Re: Detecting cycles in OWL

Ok this part of the thread may be morphing into a discussion of N3 rules 
in particular. I didn't mean to start a "fight" here and of course there 
are reasons for the design of each language, and people will defend 
that. It's good to have diversity. It's also good to have discussions 
that go across language boundaries.

Correct me if I am completely wrong and I have not extensively studied 
N3 rules. But judging by examples at [1] to me the expressiveness of N3 
Rules looks like a subset of SPARQL. Whether engines can do backward or 
forward chaining is not necessarily a characteristic of the language but 
can be regarded as an implementation detail. Of course, if you select a 
simple-enough subset of SPARQL then chaining becomes feasible too.

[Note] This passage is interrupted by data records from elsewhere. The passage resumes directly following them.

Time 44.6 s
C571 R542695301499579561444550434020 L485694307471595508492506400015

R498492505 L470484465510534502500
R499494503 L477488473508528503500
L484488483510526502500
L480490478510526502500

In 
fact SPIN did have magic properties that were a simple form of backward 
chaining. (Aside, many scenarios of rules are rather for 
transformations/mappings, and no sophisticated chaining is needed apart 
from running rules in a dedicated order).

So one thought is whether N3 rules could be redefined by embedding a 
subset of SPARQL syntax into Core N3 (Turtle). The benefits of reusing 
the SPARQL syntax are the numerous existing engine implementations, 
editing tools and learning material for SPARQL.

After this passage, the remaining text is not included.